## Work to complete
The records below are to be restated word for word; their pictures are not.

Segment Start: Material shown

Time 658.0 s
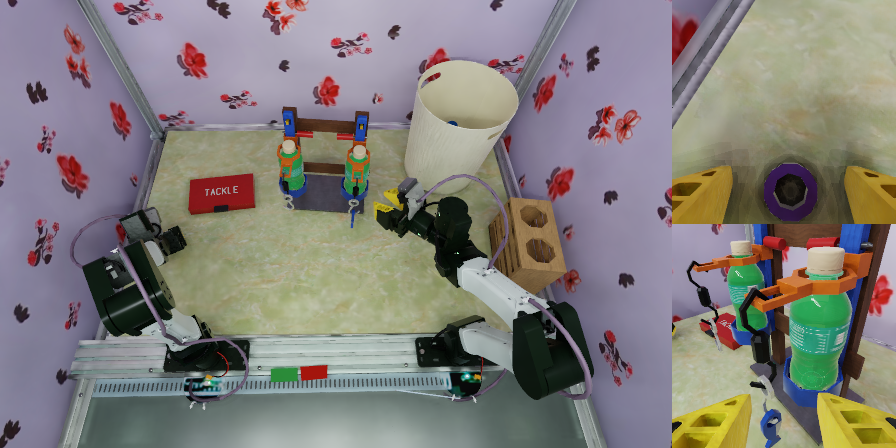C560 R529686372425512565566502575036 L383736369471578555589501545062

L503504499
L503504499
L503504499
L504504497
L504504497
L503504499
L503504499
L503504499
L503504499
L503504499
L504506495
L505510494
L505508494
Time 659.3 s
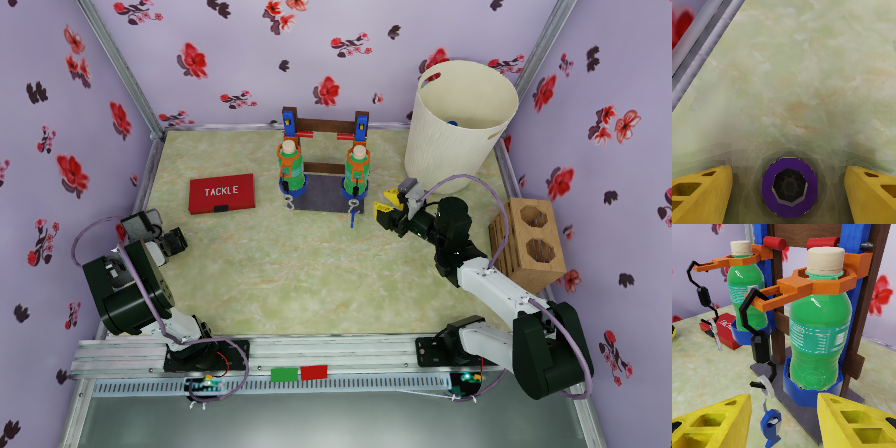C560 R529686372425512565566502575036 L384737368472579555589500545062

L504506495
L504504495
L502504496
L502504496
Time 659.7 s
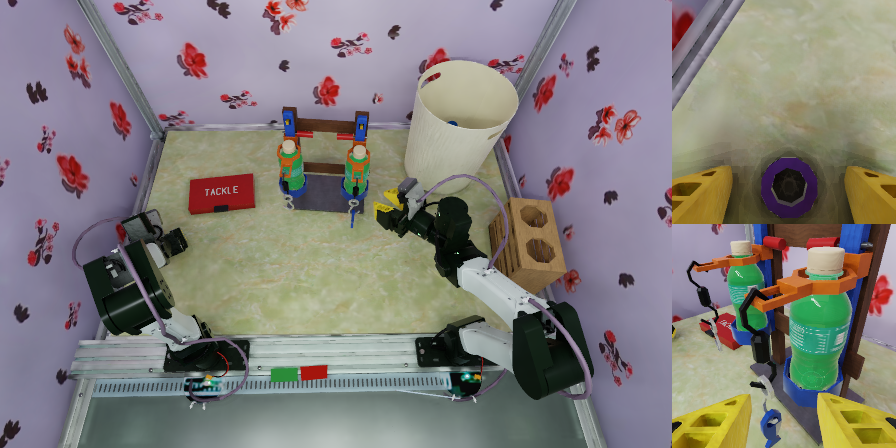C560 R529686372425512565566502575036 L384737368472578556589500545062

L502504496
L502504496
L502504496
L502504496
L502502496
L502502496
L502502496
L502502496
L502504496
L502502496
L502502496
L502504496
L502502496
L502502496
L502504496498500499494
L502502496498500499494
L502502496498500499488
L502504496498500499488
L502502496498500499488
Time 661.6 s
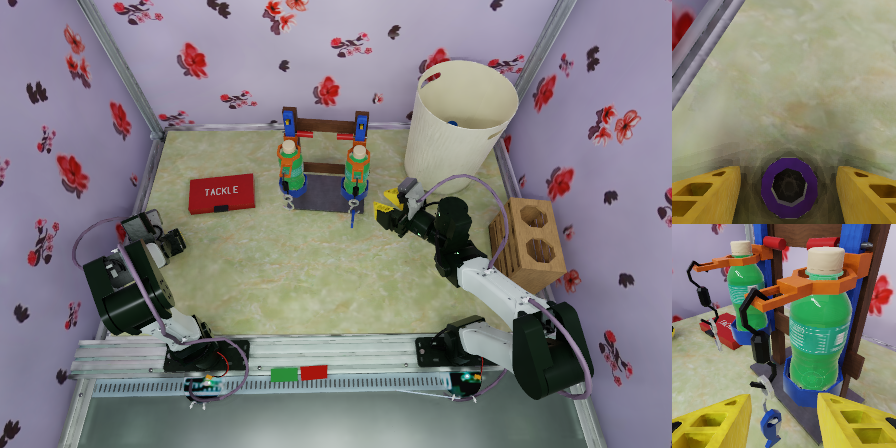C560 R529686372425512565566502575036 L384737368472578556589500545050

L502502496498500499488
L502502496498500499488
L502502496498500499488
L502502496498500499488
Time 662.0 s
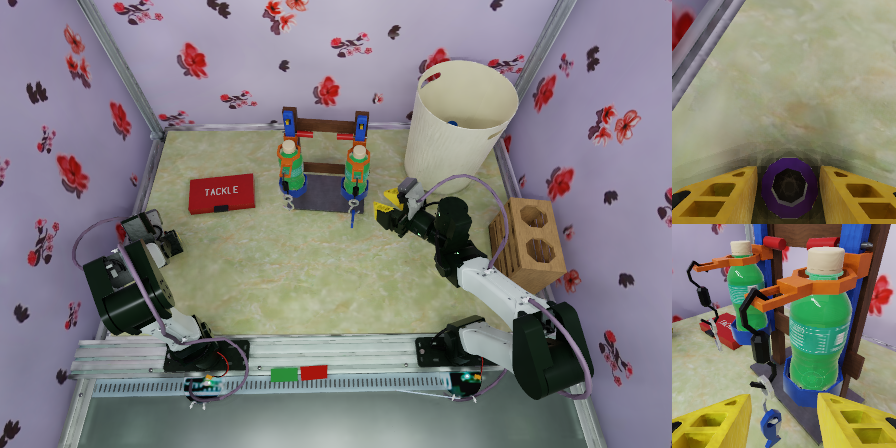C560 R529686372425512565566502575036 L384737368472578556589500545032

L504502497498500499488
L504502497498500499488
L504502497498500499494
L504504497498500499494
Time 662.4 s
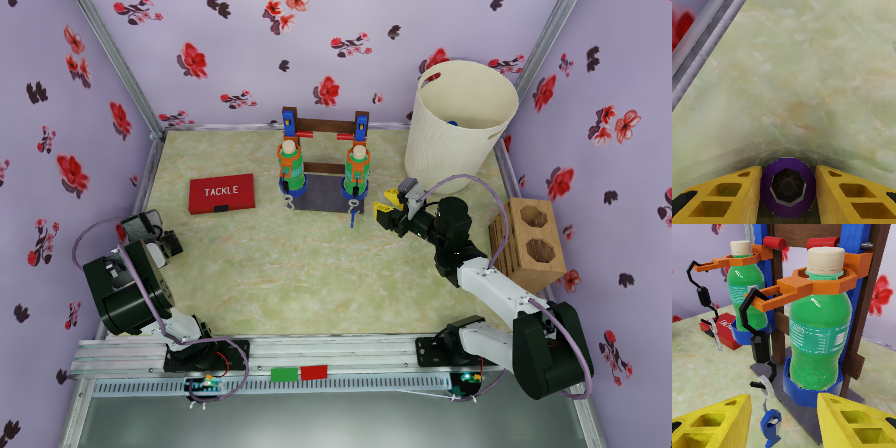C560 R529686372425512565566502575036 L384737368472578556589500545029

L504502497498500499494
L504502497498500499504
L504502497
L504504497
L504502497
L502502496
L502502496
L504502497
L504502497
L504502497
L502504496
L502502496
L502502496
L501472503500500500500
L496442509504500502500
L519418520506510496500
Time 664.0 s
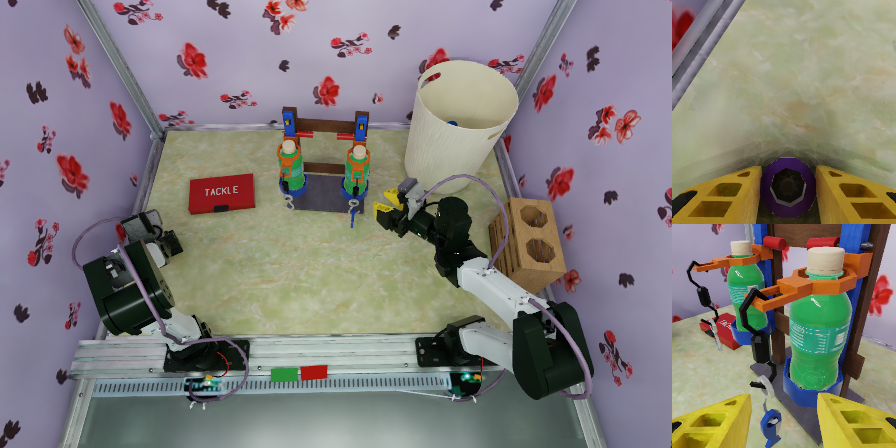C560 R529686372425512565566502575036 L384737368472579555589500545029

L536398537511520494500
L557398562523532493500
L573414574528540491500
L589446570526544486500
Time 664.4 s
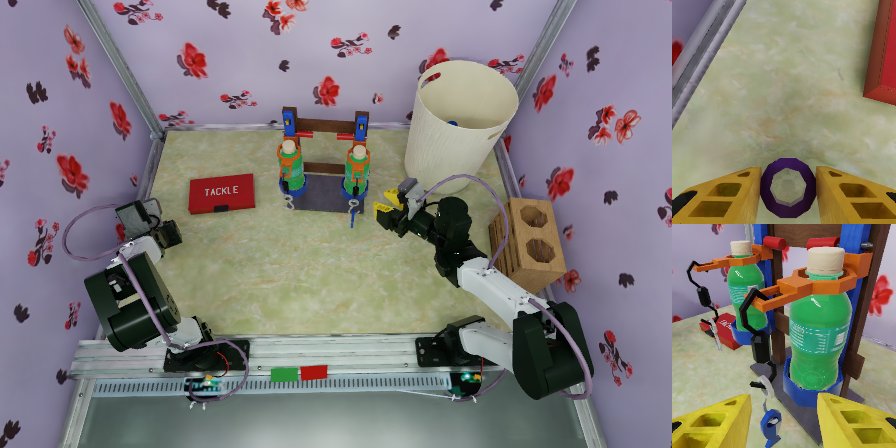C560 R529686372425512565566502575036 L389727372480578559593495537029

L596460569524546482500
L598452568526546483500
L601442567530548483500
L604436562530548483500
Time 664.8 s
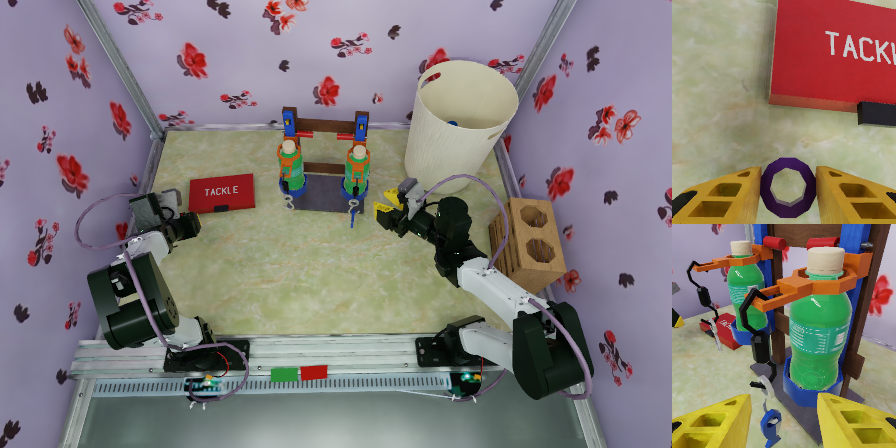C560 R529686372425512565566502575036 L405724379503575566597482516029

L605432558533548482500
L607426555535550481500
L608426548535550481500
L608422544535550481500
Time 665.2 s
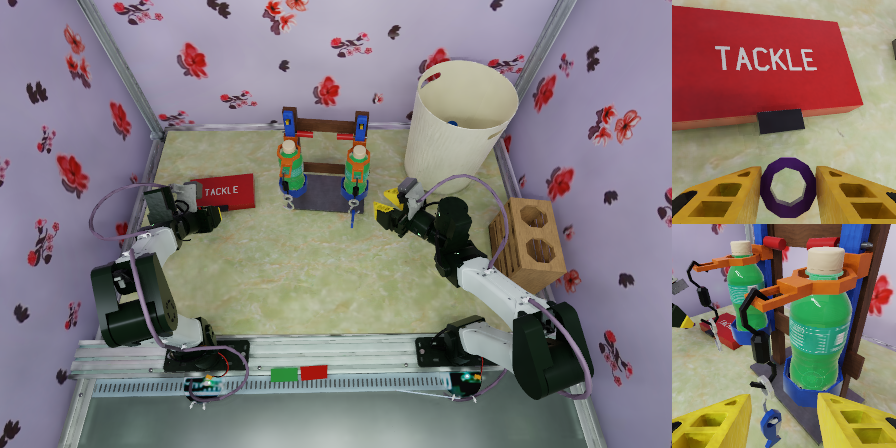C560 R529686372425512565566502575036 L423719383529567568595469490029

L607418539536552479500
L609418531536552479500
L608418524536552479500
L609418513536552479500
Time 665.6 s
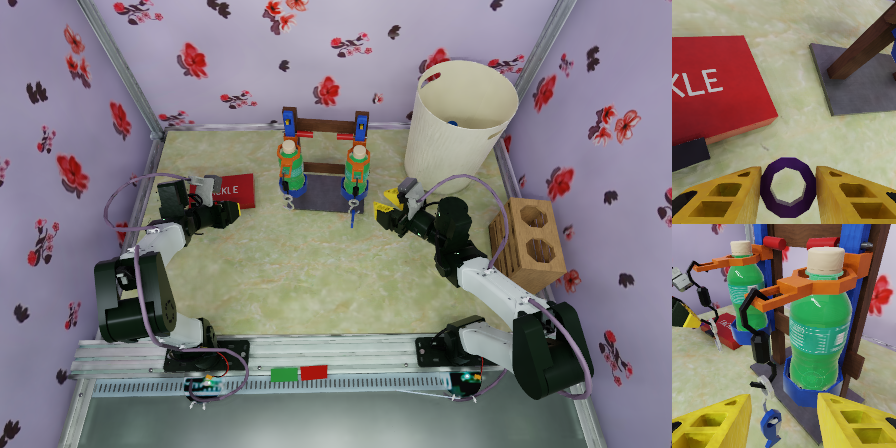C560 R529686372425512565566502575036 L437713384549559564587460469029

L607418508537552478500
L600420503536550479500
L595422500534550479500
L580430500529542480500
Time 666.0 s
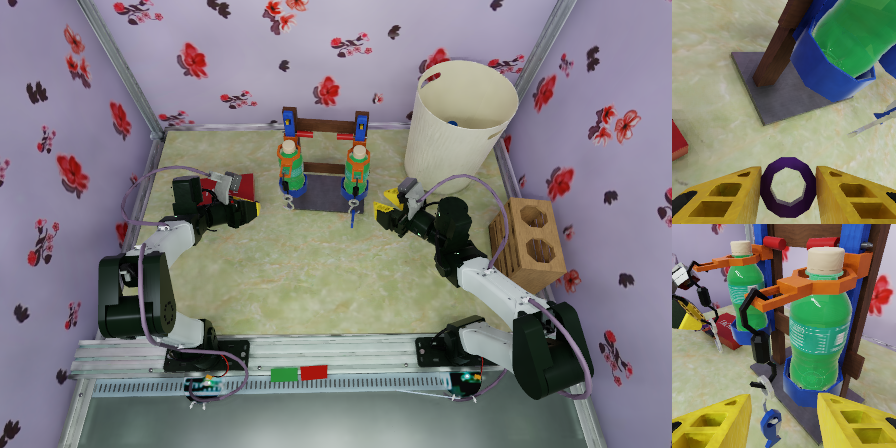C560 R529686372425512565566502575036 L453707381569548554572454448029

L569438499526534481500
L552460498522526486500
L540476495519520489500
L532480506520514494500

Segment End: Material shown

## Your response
Time 658.0 s
C560 R529686372425512565566502575036 L383736369471578555589501545062

L503504499
L503504499
L503504499
L504504497
L504504497
L503504499
L503504499
L503504499
L503504499
L503504499
L504506495
L505510494
L505508494
Time 659.3 s
C560 R529686372425512565566502575036 L384737368472579555589500545062

L504506495
L504504495
L502504496
L502504496
Time 659.7 s
C560 R529686372425512565566502575036 L384737368472578556589500545062

L502504496
L502504496
L502504496
L502504496
L502502496
L502502496
L502502496
L502502496
L502504496
L502502496
L502502496
L502504496
L502502496
L502502496
L502504496498500499494
L502502496498500499494
L502502496498500499488
L502504496498500499488
L502502496498500499488
Time 661.6 s
C560 R529686372425512565566502575036 L384737368472578556589500545050

L502502496498500499488
L502502496498500499488
L502502496498500499488
L502502496498500499488
Time 662.0 s
C560 R529686372425512565566502575036 L384737368472578556589500545032

L504502497498500499488
L504502497498500499488
L504502497498500499494
L504504497498500499494
Time 662.4 s
C560 R529686372425512565566502575036 L384737368472578556589500545029

L504502497498500499494
L504502497498500499504
L504502497
L504504497
L504502497
L502502496
L502502496
L504502497
L504502497
L504502497
L502504496
L502502496
L502502496
L501472503500500500500
L496442509504500502500
L519418520506510496500
Time 664.0 s
C560 R529686372425512565566502575036 L384737368472579555589500545029

L536398537511520494500
L557398562523532493500
L573414574528540491500
L589446570526544486500
Time 664.4 s
C560 R529686372425512565566502575036 L389727372480578559593495537029

L596460569524546482500
L598452568526546483500
L601442567530548483500
L604436562530548483500
Time 664.8 s
C560 R529686372425512565566502575036 L405724379503575566597482516029

L605432558533548482500
L607426555535550481500
L608426548535550481500
L608422544535550481500
Time 665.2 s
C560 R529686372425512565566502575036 L423719383529567568595469490029

L607418539536552479500
L609418531536552479500
L608418524536552479500
L609418513536552479500
Time 665.6 s
C560 R529686372425512565566502575036 L437713384549559564587460469029

L607418508537552478500
L600420503536550479500
L595422500534550479500
L580430500529542480500
Time 666.0 s
C560 R529686372425512565566502575036 L453707381569548554572454448029

L569438499526534481500
L552460498522526486500
L540476495519520489500
L532480506520514494500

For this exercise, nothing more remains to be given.